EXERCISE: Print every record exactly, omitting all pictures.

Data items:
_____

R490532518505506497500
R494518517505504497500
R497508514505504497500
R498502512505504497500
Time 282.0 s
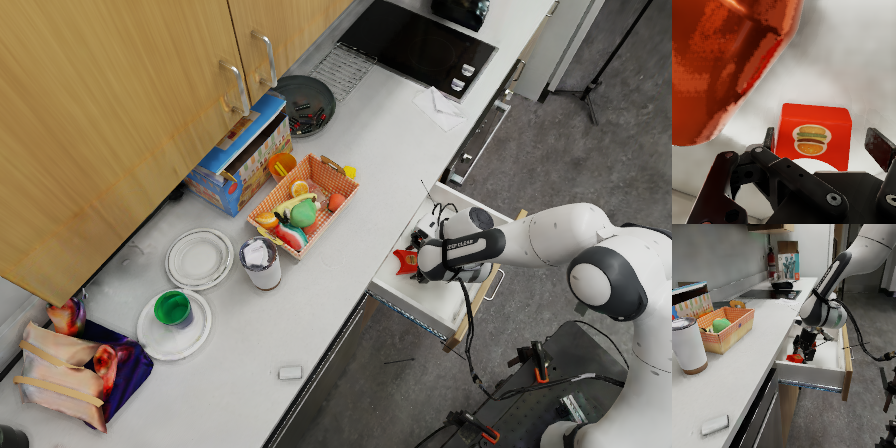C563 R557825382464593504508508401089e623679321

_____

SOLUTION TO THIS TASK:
R490532518505506497500
R494518517505504497500
R497508514505504497500
R498502512505504497500
Time 282.0 s
C563 R557825382464593504508508401089e623679321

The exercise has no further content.